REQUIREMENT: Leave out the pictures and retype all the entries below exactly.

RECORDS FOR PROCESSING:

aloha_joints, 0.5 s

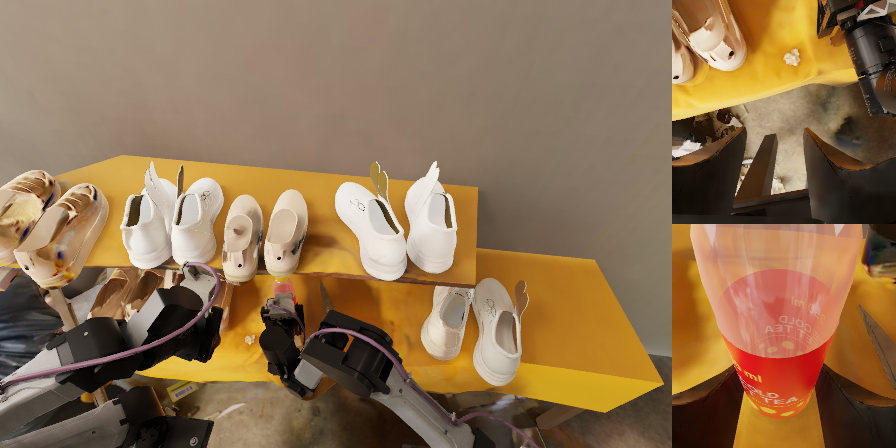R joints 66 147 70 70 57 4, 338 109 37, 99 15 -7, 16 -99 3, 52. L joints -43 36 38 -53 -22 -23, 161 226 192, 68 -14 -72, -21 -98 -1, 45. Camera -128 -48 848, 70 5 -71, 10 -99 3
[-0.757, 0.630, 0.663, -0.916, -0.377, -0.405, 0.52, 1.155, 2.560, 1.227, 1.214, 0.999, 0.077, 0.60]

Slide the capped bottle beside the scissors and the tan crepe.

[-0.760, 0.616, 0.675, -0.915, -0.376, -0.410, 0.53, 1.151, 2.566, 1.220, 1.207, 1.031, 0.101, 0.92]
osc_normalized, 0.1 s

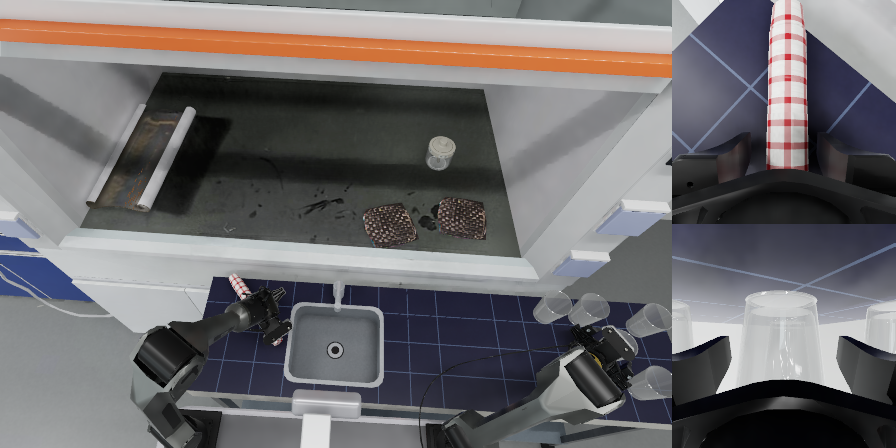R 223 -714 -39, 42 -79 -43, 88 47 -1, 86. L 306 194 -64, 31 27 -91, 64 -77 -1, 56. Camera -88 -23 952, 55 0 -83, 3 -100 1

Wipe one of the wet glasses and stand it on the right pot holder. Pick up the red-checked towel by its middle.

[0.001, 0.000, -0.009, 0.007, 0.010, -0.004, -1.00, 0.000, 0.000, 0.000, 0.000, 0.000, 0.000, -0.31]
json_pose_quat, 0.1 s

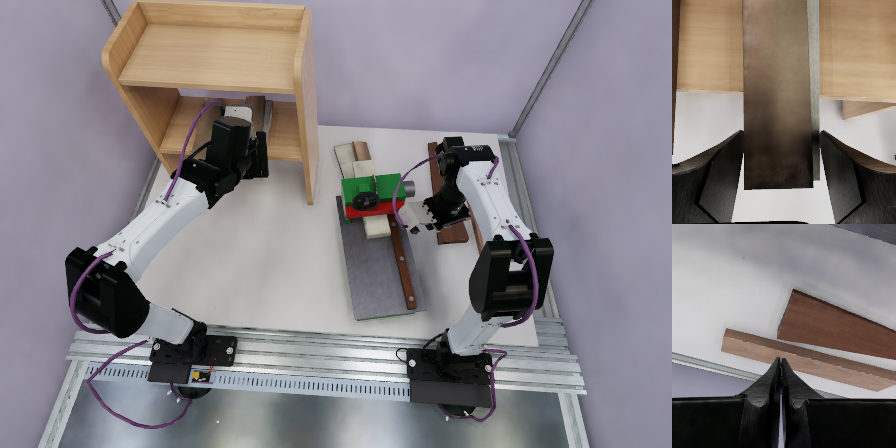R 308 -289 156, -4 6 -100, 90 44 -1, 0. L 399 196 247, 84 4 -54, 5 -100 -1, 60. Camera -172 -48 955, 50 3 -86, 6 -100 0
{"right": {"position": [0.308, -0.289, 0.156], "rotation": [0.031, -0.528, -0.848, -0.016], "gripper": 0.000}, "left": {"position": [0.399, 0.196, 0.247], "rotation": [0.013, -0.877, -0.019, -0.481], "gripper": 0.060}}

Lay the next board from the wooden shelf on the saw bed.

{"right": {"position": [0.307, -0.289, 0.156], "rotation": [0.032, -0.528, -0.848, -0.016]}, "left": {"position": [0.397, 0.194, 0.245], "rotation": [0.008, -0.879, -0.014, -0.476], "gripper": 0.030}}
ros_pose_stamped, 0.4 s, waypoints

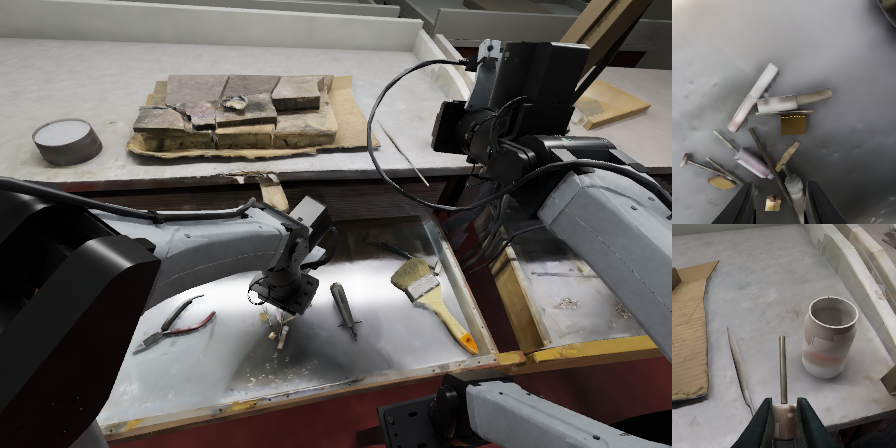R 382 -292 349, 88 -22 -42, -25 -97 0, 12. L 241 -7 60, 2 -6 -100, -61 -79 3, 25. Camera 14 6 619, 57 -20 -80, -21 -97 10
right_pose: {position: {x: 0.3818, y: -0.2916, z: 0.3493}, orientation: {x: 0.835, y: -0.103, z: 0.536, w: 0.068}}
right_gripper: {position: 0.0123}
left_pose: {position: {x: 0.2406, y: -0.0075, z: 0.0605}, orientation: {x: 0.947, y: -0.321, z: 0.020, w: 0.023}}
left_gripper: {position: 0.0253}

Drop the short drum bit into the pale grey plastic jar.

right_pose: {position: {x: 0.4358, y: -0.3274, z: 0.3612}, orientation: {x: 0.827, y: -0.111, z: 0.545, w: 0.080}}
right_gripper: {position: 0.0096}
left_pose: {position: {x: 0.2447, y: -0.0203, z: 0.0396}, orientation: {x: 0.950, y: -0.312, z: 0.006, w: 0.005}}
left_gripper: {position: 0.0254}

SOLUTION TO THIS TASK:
aloha_joints, 0.5 s

R joints 66 147 70 70 57 4, 338 109 37, 99 15 -7, 16 -99 3, 52. L joints -43 36 38 -53 -22 -23, 161 226 192, 68 -14 -72, -21 -98 -1, 45. Camera -128 -48 848, 70 5 -71, 10 -99 3
[-0.757, 0.630, 0.663, -0.916, -0.377, -0.405, 0.52, 1.155, 2.560, 1.227, 1.214, 0.999, 0.077, 0.60]

Slide the capped bottle beside the scissors and the tan crepe.

[-0.760, 0.616, 0.675, -0.915, -0.376, -0.410, 0.53, 1.151, 2.566, 1.220, 1.207, 1.031, 0.101, 0.92]
osc_normalized, 0.1 s

R 223 -714 -39, 42 -79 -43, 88 47 -1, 86. L 306 194 -64, 31 27 -91, 64 -77 -1, 56. Camera -88 -23 952, 55 0 -83, 3 -100 1

Wipe one of the wet glasses and stand it on the right pot holder. Pick up the red-checked towel by its middle.

[0.001, 0.000, -0.009, 0.007, 0.010, -0.004, -1.00, 0.000, 0.000, 0.000, 0.000, 0.000, 0.000, -0.31]
json_pose_quat, 0.1 s

R 308 -289 156, -4 6 -100, 90 44 -1, 0. L 399 196 247, 84 4 -54, 5 -100 -1, 60. Camera -172 -48 955, 50 3 -86, 6 -100 0
{"right": {"position": [0.308, -0.289, 0.156], "rotation": [0.031, -0.528, -0.848, -0.016], "gripper": 0.000}, "left": {"position": [0.399, 0.196, 0.247], "rotation": [0.013, -0.877, -0.019, -0.481], "gripper": 0.060}}

Lay the next board from the wooden shelf on the saw bed.

{"right": {"position": [0.307, -0.289, 0.156], "rotation": [0.032, -0.528, -0.848, -0.016]}, "left": {"position": [0.397, 0.194, 0.245], "rotation": [0.008, -0.879, -0.014, -0.476], "gripper": 0.030}}
ros_pose_stamped, 0.4 s, waypoints

R 382 -292 349, 88 -22 -42, -25 -97 0, 12. L 241 -7 60, 2 -6 -100, -61 -79 3, 25. Camera 14 6 619, 57 -20 -80, -21 -97 10
right_pose: {position: {x: 0.3818, y: -0.2916, z: 0.3493}, orientation: {x: 0.835, y: -0.103, z: 0.536, w: 0.068}}
right_gripper: {position: 0.0123}
left_pose: {position: {x: 0.2406, y: -0.0075, z: 0.0605}, orientation: {x: 0.947, y: -0.321, z: 0.020, w: 0.023}}
left_gripper: {position: 0.0253}

Drop the short drum bit into the pale grey plastic jar.

right_pose: {position: {x: 0.4358, y: -0.3274, z: 0.3612}, orientation: {x: 0.827, y: -0.111, z: 0.545, w: 0.080}}
right_gripper: {position: 0.0096}
left_pose: {position: {x: 0.2447, y: -0.0203, z: 0.0396}, orientation: {x: 0.950, y: -0.312, z: 0.006, w: 0.005}}
left_gripper: {position: 0.0254}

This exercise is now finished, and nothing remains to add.